In the video, we have use the S&P 500 as benchmark. You can also use the Dow Jones Industrial Average, which contains the 30 largest stocks, and would also be a reasonable benchmark for the largest stocks from all sectors across the three exchanges.
# Inspect data
print(data.info())
print(data.head())
<class 'pandas.core.frame.DataFrame'>
DatetimeIndex: 1761 entries, 2010-01-04 to 2016-12-30
Data columns (total 2 columns):
Index 1761 non-null float64
DJIA 1761 non-null float64
dtypes: float64(2)
memory usage: 41.3 KB
None
Index DJIA
Date
2010-01-04 100.000000 100.000000
2010-01-05 100.457394 99.887188
2010-01-06 99.981005 99.902872
2010-01-07 99.485328 100.216365
2010-01-08 100.148231 100.323414
# Create multi_period_return function here
def multi_period_return(r):
return (np.prod(r + 1) - 1) * 100
# Calculate rolling_return_360
rolling_return_360 = data.pct_change().rolling('360D').apply(multi_period_return)
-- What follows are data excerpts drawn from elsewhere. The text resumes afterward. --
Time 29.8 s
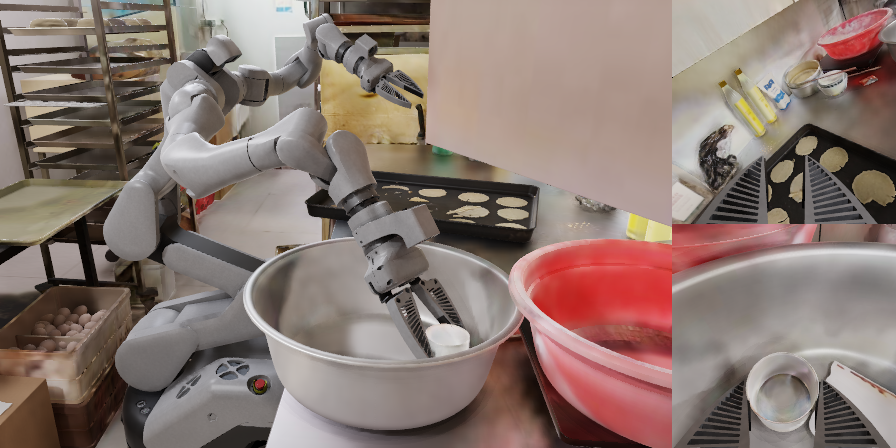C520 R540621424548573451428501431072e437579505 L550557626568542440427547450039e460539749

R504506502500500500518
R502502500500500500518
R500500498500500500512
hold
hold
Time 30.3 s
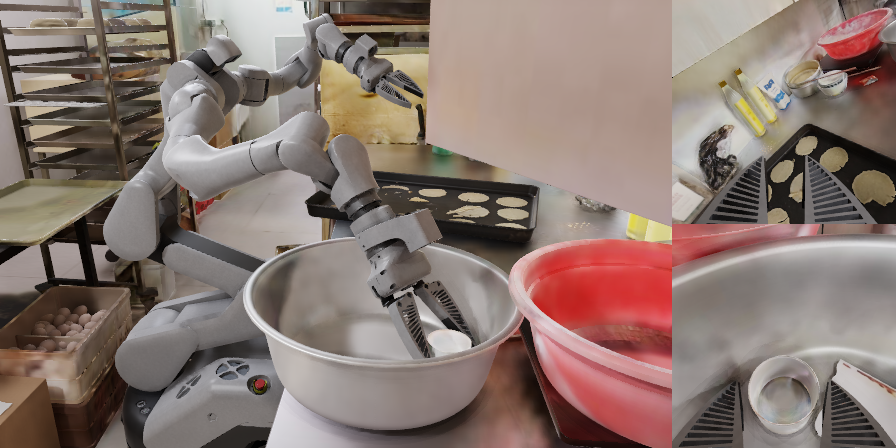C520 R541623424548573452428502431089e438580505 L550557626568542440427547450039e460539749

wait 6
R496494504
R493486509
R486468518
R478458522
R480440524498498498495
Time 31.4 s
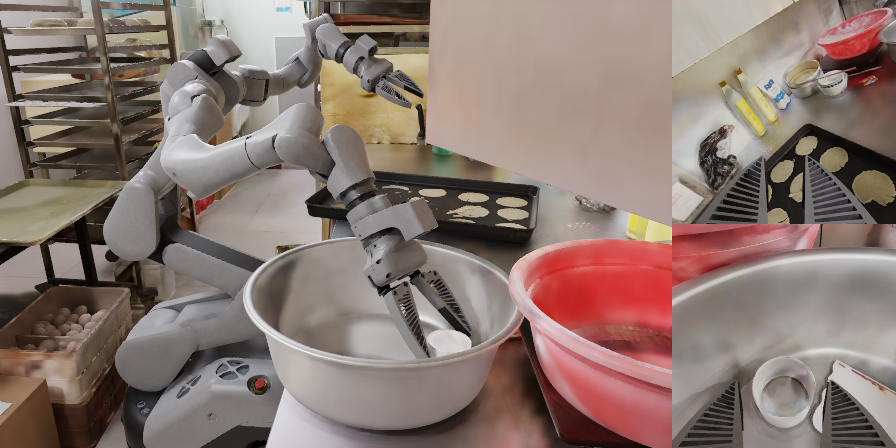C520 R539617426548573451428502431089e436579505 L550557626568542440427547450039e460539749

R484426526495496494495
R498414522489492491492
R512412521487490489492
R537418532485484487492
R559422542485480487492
# Plot rolling_return_360 here
rolling_return_360.plot(title='Rolling 360D Return')
plt.show()
### 4.4 Index correlation & exporting to excel
#### Visualize your index constituent correlations
To better understand the characteristics of your index constituents, you can calculate the return correlations.
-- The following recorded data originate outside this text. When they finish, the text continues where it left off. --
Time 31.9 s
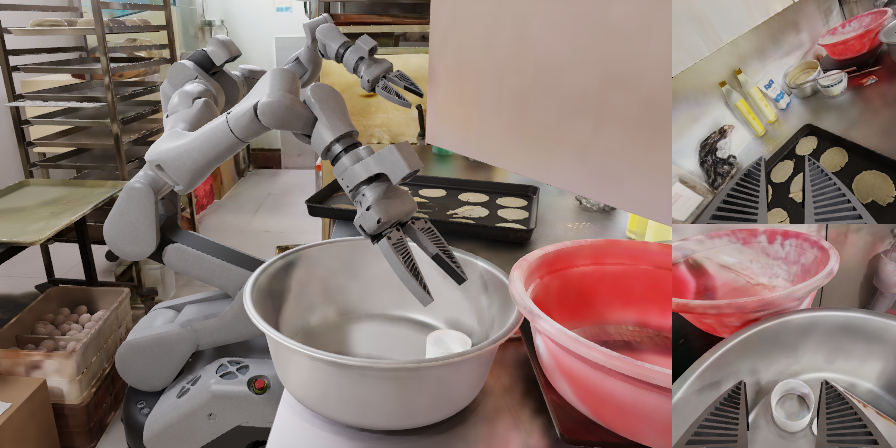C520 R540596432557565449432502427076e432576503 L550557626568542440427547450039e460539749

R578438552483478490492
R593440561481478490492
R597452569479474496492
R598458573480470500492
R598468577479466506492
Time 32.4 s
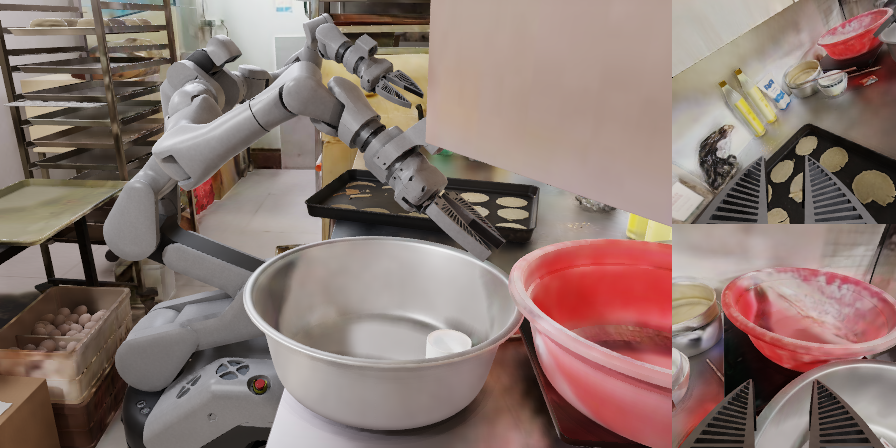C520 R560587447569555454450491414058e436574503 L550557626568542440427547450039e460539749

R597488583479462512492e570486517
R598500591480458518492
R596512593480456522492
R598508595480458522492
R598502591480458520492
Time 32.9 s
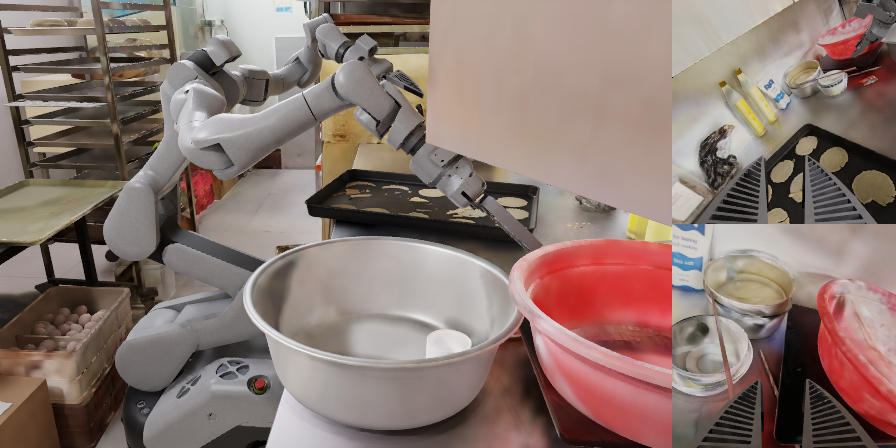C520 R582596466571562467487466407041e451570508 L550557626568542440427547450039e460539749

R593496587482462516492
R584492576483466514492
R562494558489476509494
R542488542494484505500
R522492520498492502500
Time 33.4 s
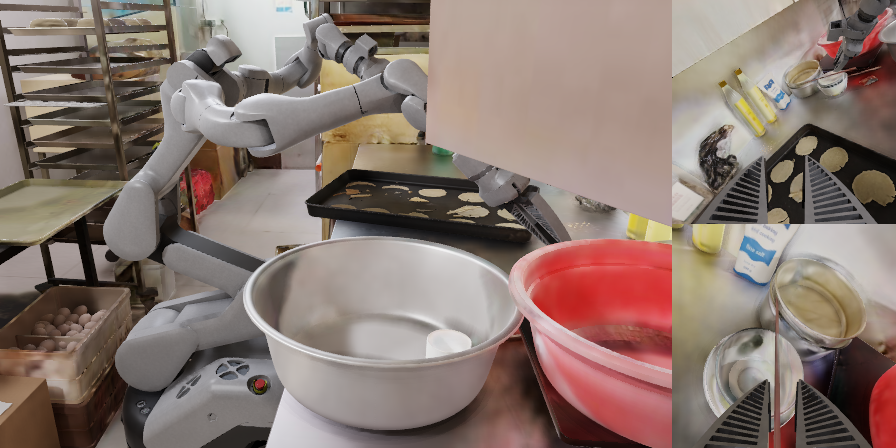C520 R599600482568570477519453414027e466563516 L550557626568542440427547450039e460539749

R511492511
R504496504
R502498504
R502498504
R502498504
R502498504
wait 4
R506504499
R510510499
Use the daily stock prices or your index companies, and show a heatmap of the daily return correlations!
stock_prices.head(3)
AAPL AMGN AMZN CPRT EL ... MA PAA RIO TEF UPS
Date ...
2010-01-04 30.57 57.72 133.90 4.55 24.27 ... 25.68 27.00 56.03 28.55 58.18
2010-01-05 30.63 57.22 134.69 4.55 24.18 ... 25.61 27.30 56.90 28.53 58.28
2010-01-06 30.14 56.79 132.25 4.53 24.25 ... 25.56 27.29 58.64 28.23 57.85
[3 rows x 12 columns]
# Calculate the daily returns
returns = stock_prices.pct_change()
# Calculate and print the pairwise correlations
correlations = returns.corr()
print(correlations)
# Plot a heatmap of daily return correlations
sns.heatmap(correlations, annot=True)
plt.title('Daily Return Correlations')
plt.show()
#### Save your analysis to multiple excel worksheets
Now that you have completed your analysis, you may want to save all results into a single Excel workbook.
Let’s practice exporting various
DataFrame
to multiple Excel worksheets.
# Inspect index and stock_prices
print(index.info())
print(stock_prices.info())
# Join index to stock_prices, and inspect the result
data = stock_prices.join(index)
print(data.info())
# Create index & stock price returns
returns = data.pct_change()
# Export data and data as returns to excel
with pd.ExcelWriter('data.xls') as writer:
data.to_excel(writer, sheet_name='data')
returns.to_excel(writer, sheet_name='returns')
The End.
Thank you for reading and hope you’ve learned a lot.